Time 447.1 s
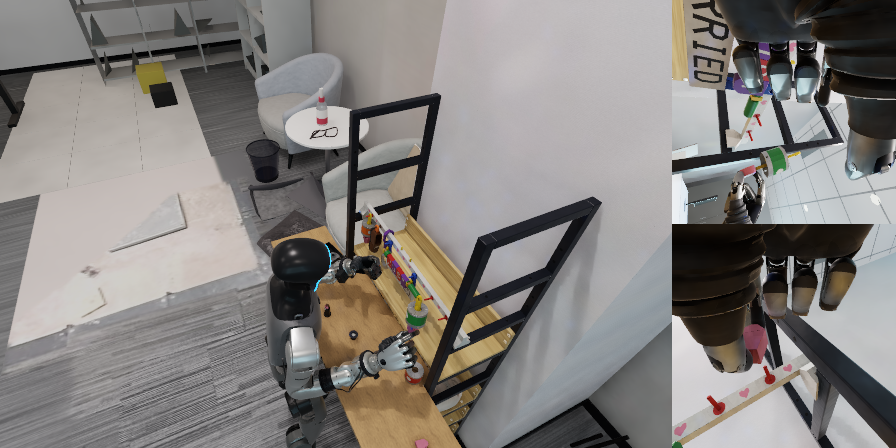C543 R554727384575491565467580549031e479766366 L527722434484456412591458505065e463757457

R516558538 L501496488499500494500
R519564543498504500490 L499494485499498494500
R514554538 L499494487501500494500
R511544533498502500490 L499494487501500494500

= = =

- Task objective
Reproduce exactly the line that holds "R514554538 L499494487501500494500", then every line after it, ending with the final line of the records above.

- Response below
R514554538 L499494487501500494500
R511544533498502500490 L499494487501500494500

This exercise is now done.